Generally we need to calculate the reverse result according to the reverse derivative formula based on the forward output and the reverse result of the front layer, and return it. The reverse calculation of `Dropout2d` requires masking the reverse result of the front layer based on the `mask` matrix of the forward output, and then scaling according to `keep_prob`. The final implementation can get the correct calculation result.

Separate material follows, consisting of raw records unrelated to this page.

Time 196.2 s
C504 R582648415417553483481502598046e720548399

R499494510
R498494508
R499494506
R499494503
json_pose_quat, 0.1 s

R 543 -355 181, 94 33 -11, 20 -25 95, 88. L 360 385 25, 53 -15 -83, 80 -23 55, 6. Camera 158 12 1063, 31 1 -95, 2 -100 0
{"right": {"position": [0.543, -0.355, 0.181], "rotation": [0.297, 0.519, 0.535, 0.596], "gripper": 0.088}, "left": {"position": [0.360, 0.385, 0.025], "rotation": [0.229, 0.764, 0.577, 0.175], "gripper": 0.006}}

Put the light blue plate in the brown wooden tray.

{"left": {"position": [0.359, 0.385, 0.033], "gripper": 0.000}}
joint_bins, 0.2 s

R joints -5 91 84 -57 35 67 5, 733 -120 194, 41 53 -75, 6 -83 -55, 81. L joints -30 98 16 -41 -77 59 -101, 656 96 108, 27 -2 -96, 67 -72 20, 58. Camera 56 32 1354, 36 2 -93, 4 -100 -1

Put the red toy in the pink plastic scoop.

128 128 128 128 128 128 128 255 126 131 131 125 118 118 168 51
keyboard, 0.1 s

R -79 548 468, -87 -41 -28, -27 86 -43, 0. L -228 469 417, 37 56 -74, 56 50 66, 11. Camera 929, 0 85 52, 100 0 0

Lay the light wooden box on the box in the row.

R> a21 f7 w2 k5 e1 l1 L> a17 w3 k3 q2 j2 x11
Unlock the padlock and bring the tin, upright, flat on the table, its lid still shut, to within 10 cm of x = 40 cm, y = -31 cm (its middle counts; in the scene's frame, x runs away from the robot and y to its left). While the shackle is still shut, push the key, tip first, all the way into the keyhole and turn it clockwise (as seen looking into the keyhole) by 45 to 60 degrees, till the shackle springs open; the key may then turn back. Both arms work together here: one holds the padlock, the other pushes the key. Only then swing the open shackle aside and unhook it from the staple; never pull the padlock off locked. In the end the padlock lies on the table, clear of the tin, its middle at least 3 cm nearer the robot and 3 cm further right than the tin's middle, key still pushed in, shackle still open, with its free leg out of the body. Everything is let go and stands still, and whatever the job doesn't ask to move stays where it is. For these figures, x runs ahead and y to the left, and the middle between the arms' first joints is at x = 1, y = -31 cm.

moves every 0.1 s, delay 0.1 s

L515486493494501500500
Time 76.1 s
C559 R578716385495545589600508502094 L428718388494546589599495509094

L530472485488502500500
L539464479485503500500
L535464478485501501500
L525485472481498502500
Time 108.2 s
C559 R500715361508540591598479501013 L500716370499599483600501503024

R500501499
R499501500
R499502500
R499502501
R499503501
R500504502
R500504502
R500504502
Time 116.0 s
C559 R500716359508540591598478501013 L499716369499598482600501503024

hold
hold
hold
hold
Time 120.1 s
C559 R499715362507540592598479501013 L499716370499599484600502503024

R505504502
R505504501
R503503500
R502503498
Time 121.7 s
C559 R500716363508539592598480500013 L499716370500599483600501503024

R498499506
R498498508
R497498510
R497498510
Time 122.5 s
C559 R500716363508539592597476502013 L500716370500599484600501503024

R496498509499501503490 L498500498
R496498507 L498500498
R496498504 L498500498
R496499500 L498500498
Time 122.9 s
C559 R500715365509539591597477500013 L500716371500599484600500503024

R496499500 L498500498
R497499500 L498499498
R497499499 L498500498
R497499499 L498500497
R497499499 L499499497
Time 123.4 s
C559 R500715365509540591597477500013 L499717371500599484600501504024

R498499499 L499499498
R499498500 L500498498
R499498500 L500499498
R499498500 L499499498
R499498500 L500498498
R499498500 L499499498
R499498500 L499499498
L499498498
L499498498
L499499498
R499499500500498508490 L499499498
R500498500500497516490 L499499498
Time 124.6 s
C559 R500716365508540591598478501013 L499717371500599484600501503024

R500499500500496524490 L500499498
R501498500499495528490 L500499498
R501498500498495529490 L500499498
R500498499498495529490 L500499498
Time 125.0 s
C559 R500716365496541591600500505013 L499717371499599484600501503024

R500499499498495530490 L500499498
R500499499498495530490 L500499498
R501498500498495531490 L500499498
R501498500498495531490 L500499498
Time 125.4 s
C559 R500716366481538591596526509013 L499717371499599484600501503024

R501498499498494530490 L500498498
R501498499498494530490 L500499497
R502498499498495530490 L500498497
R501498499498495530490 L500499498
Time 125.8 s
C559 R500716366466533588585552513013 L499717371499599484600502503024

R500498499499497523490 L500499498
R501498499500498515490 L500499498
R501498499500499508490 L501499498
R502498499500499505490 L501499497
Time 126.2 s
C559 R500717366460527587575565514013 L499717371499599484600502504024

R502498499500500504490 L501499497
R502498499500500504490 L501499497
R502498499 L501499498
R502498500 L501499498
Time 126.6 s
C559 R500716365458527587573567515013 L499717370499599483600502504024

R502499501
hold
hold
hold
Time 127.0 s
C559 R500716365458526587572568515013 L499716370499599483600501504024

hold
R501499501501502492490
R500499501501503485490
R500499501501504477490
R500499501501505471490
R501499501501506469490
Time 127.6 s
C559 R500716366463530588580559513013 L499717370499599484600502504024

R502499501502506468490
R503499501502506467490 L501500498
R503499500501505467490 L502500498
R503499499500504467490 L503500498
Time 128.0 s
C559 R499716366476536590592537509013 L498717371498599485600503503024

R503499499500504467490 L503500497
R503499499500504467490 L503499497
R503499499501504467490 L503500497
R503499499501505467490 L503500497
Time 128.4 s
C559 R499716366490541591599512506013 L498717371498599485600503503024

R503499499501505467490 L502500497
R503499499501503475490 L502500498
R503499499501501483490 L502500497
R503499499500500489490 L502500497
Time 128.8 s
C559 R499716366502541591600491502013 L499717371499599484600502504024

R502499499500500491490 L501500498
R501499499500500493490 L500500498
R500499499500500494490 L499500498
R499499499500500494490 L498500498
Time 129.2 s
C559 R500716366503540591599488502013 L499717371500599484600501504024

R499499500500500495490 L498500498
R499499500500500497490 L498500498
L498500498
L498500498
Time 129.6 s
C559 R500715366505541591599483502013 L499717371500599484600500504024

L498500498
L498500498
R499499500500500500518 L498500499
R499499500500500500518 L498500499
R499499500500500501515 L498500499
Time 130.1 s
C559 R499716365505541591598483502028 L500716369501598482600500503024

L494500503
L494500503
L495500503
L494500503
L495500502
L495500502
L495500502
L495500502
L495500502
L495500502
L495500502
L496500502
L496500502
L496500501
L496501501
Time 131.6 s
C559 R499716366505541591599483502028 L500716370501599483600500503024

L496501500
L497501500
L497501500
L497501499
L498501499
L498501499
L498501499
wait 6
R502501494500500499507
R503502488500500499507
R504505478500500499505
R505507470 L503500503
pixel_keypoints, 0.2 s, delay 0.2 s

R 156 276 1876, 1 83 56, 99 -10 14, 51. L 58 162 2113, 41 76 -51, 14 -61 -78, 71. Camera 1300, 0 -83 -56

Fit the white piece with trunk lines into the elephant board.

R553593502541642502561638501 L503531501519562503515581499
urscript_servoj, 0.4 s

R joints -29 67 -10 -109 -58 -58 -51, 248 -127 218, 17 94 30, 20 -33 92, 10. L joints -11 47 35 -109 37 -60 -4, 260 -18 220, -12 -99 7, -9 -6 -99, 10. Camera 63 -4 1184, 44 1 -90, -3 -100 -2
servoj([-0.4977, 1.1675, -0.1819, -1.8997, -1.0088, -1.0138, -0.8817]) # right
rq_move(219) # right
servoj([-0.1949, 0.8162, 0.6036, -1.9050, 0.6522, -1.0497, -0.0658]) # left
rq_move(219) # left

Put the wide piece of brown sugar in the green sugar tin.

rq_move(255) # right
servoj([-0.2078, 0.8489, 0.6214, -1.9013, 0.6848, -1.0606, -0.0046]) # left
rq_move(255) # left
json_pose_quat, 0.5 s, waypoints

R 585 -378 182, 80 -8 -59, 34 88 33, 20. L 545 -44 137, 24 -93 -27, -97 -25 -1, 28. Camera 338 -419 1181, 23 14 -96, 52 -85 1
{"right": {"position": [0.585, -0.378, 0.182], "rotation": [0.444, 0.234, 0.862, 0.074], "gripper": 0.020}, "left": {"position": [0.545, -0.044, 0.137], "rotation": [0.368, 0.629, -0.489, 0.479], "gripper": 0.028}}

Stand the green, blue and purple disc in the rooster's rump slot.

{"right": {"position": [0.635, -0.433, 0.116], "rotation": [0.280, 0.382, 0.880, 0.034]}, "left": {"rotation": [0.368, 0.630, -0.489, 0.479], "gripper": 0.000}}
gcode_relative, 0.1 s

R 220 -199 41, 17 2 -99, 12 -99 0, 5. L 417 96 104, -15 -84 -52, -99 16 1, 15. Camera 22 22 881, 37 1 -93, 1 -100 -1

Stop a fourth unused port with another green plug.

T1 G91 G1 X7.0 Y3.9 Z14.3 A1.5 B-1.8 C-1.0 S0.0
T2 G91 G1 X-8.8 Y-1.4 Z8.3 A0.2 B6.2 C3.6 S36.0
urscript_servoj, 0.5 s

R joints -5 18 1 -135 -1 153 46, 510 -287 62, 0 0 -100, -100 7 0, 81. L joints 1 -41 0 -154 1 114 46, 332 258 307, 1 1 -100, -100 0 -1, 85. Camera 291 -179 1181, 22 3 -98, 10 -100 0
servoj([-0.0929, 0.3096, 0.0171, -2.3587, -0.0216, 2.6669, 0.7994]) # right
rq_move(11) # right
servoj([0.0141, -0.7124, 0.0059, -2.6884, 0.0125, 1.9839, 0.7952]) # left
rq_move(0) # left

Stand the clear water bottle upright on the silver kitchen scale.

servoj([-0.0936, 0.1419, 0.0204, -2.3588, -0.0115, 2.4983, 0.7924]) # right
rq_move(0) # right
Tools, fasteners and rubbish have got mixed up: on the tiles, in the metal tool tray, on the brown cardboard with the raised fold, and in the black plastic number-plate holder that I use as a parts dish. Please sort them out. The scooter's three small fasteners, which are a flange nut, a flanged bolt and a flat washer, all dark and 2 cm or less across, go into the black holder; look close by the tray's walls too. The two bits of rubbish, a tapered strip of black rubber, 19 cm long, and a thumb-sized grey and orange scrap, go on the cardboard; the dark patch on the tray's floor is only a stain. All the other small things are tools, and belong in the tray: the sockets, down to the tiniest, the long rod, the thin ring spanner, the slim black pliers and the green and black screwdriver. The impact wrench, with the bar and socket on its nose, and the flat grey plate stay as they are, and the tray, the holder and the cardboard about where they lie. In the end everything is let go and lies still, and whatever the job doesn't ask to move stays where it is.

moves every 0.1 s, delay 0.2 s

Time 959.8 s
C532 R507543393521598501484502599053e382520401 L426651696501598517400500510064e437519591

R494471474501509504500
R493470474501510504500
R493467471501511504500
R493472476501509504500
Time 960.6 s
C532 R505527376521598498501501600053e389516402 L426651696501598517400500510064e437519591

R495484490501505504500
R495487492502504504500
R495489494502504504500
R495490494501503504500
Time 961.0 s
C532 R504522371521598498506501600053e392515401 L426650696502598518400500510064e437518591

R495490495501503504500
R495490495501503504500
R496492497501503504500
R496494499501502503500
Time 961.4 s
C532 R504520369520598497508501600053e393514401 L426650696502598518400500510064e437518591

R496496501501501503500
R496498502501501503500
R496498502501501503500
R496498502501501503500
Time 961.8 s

When customizing the reverse direction of a Cell, it supports extended writing in PyNative mode and can differentiate the weights inside the Cell. The specific columns are as follows:
```python
class NetWithParam(nn.Cell):
def __init__(self):
super(NetWithParam, self).__init__()
self.w = Parameter(Tensor(np.array([2.0], dtype=np.float32)), name='weight')
self.internal_params = [self.w]
def construct(self, x):
output = self.w * x
return output
def bprop(self, *args):
return (self.w * args[-1],), {self.w: args[0] * args[-1]}
```
`bprop` method supports *args as an input parameter, and the last data in the args array, `args[-1]` is the gradient returned to the cell. Set the weight of differentiation through `self.internal_params`, and return a tuple and a dictionary in the `bprop` function. Return the tuple corresponding to the input gradient, as well as the dictionary corresponding to the gradient with key as the weight and value as the weight.